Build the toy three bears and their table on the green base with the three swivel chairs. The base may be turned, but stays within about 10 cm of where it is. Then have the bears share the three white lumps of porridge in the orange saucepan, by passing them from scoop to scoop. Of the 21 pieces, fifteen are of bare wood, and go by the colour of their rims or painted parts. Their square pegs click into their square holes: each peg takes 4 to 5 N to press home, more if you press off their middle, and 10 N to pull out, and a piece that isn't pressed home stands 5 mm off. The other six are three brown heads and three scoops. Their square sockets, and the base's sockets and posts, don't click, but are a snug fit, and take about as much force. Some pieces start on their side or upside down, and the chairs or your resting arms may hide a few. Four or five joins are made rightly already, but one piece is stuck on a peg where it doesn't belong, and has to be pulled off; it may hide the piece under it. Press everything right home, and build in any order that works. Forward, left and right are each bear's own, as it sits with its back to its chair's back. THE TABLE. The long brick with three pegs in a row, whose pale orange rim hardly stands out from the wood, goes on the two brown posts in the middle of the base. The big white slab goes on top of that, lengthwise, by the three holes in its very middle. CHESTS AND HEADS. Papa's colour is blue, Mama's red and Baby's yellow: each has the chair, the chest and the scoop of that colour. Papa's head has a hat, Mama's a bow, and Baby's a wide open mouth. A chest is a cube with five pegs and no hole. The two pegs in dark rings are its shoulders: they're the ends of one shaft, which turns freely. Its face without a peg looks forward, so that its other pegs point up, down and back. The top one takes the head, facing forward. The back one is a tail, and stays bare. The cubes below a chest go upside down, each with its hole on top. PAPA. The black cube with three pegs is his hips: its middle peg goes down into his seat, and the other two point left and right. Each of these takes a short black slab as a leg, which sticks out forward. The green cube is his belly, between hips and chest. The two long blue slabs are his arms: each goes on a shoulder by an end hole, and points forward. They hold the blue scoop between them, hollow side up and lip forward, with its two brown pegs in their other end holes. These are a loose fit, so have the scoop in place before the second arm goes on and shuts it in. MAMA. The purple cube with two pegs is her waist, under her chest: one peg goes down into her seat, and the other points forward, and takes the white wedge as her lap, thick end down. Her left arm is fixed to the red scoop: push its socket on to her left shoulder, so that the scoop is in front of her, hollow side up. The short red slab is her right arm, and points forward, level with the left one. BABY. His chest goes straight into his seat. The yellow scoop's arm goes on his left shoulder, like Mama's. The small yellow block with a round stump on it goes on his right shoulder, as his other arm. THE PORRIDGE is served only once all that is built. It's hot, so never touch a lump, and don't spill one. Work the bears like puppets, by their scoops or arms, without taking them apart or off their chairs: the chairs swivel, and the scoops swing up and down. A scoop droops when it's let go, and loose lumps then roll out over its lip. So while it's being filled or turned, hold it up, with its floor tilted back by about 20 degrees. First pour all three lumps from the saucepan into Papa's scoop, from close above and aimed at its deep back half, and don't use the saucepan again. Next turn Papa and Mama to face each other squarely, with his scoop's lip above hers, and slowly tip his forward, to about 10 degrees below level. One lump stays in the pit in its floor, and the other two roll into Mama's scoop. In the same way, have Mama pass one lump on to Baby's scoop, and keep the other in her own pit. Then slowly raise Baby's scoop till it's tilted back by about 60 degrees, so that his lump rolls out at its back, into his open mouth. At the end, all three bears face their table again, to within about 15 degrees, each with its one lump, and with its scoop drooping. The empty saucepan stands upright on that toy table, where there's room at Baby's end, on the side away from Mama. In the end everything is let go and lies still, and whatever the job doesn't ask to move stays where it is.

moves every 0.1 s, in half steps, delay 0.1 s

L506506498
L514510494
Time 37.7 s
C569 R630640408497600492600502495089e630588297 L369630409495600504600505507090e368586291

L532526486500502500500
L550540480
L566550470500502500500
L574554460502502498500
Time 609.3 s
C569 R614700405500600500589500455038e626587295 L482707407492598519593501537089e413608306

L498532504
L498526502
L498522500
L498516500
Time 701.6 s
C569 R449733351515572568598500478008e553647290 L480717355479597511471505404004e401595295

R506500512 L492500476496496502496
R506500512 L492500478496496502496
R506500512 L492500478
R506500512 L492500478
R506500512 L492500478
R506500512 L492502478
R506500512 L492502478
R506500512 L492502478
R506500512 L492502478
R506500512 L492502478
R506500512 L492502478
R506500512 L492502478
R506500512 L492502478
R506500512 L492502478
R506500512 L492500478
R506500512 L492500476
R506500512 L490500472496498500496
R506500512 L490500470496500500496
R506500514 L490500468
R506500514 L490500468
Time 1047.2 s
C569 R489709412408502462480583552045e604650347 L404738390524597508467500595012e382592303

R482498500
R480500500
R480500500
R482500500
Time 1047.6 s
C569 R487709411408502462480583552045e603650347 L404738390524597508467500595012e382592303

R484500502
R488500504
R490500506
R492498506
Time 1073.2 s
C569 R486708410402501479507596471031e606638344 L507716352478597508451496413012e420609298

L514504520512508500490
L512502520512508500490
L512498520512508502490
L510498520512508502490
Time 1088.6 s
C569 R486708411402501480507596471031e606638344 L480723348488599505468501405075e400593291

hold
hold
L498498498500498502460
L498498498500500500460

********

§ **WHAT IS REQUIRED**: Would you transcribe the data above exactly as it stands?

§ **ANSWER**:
Build the toy three bears and their table on the green base with the three swivel chairs. The base may be turned, but stays within about 10 cm of where it is. Then have the bears share the three white lumps of porridge in the orange saucepan, by passing them from scoop to scoop. Of the 21 pieces, fifteen are of bare wood, and go by the colour of their rims or painted parts. Their square pegs click into their square holes: each peg takes 4 to 5 N to press home, more if you press off their middle, and 10 N to pull out, and a piece that isn't pressed home stands 5 mm off. The other six are three brown heads and three scoops. Their square sockets, and the base's sockets and posts, don't click, but are a snug fit, and take about as much force. Some pieces start on their side or upside down, and the chairs or your resting arms may hide a few. Four or five joins are made rightly already, but one piece is stuck on a peg where it doesn't belong, and has to be pulled off; it may hide the piece under it. Press everything right home, and build in any order that works. Forward, left and right are each bear's own, as it sits with its back to its chair's back. THE TABLE. The long brick with three pegs in a row, whose pale orange rim hardly stands out from the wood, goes on the two brown posts in the middle of the base. The big white slab goes on top of that, lengthwise, by the three holes in its very middle. CHESTS AND HEADS. Papa's colour is blue, Mama's red and Baby's yellow: each has the chair, the chest and the scoop of that colour. Papa's head has a hat, Mama's a bow, and Baby's a wide open mouth. A chest is a cube with five pegs and no hole. The two pegs in dark rings are its shoulders: they're the ends of one shaft, which turns freely. Its face without a peg looks forward, so that its other pegs point up, down and back. The top one takes the head, facing forward. The back one is a tail, and stays bare. The cubes below a chest go upside down, each with its hole on top. PAPA. The black cube with three pegs is his hips: its middle peg goes down into his seat, and the other two point left and right. Each of these takes a short black slab as a leg, which sticks out forward. The green cube is his belly, between hips and chest. The two long blue slabs are his arms: each goes on a shoulder by an end hole, and points forward. They hold the blue scoop between them, hollow side up and lip forward, with its two brown pegs in their other end holes. These are a loose fit, so have the scoop in place before the second arm goes on and shuts it in. MAMA. The purple cube with two pegs is her waist, under her chest: one peg goes down into her seat, and the other points forward, and takes the white wedge as her lap, thick end down. Her left arm is fixed to the red scoop: push its socket on to her left shoulder, so that the scoop is in front of her, hollow side up. The short red slab is her right arm, and points forward, level with the left one. BABY. His chest goes straight into his seat. The yellow scoop's arm goes on his left shoulder, like Mama's. The small yellow block with a round stump on it goes on his right shoulder, as his other arm. THE PORRIDGE is served only once all that is built. It's hot, so never touch a lump, and don't spill one. Work the bears like puppets, by their scoops or arms, without taking them apart or off their chairs: the chairs swivel, and the scoops swing up and down. A scoop droops when it's let go, and loose lumps then roll out over its lip. So while it's being filled or turned, hold it up, with its floor tilted back by about 20 degrees. First pour all three lumps from the saucepan into Papa's scoop, from close above and aimed at its deep back half, and don't use the saucepan again. Next turn Papa and Mama to face each other squarely, with his scoop's lip above hers, and slowly tip his forward, to about 10 degrees below level. One lump stays in the pit in its floor, and the other two roll into Mama's scoop. In the same way, have Mama pass one lump on to Baby's scoop, and keep the other in her own pit. Then slowly raise Baby's scoop till it's tilted back by about 60 degrees, so that his lump rolls out at its back, into his open mouth. At the end, all three bears face their table again, to within about 15 degrees, each with its one lump, and with its scoop drooping. The empty saucepan stands upright on that toy table, where there's room at Baby's end, on the side away from Mama. In the end everything is let go and lies still, and whatever the job doesn't ask to move stays where it is.

moves every 0.1 s, in half steps, delay 0.1 s

L506506498
L514510494
Time 37.7 s
C569 R630640408497600492600502495089e630588297 L369630409495600504600505507090e368586291

L532526486500502500500
L550540480
L566550470500502500500
L574554460502502498500
Time 609.3 s
C569 R614700405500600500589500455038e626587295 L482707407492598519593501537089e413608306

L498532504
L498526502
L498522500
L498516500
Time 701.6 s
C569 R449733351515572568598500478008e553647290 L480717355479597511471505404004e401595295

R506500512 L492500476496496502496
R506500512 L492500478496496502496
R506500512 L492500478
R506500512 L492500478
R506500512 L492500478
R506500512 L492502478
R506500512 L492502478
R506500512 L492502478
R506500512 L492502478
R506500512 L492502478
R506500512 L492502478
R506500512 L492502478
R506500512 L492502478
R506500512 L492502478
R506500512 L492500478
R506500512 L492500476
R506500512 L490500472496498500496
R506500512 L490500470496500500496
R506500514 L490500468
R506500514 L490500468
Time 1047.2 s
C569 R489709412408502462480583552045e604650347 L404738390524597508467500595012e382592303

R482498500
R480500500
R480500500
R482500500
Time 1047.6 s
C569 R487709411408502462480583552045e603650347 L404738390524597508467500595012e382592303

R484500502
R488500504
R490500506
R492498506
Time 1073.2 s
C569 R486708410402501479507596471031e606638344 L507716352478597508451496413012e420609298

L514504520512508500490
L512502520512508500490
L512498520512508502490
L510498520512508502490
Time 1088.6 s
C569 R486708411402501480507596471031e606638344 L480723348488599505468501405075e400593291

hold
hold
L498498498500498502460
L498498498500500500460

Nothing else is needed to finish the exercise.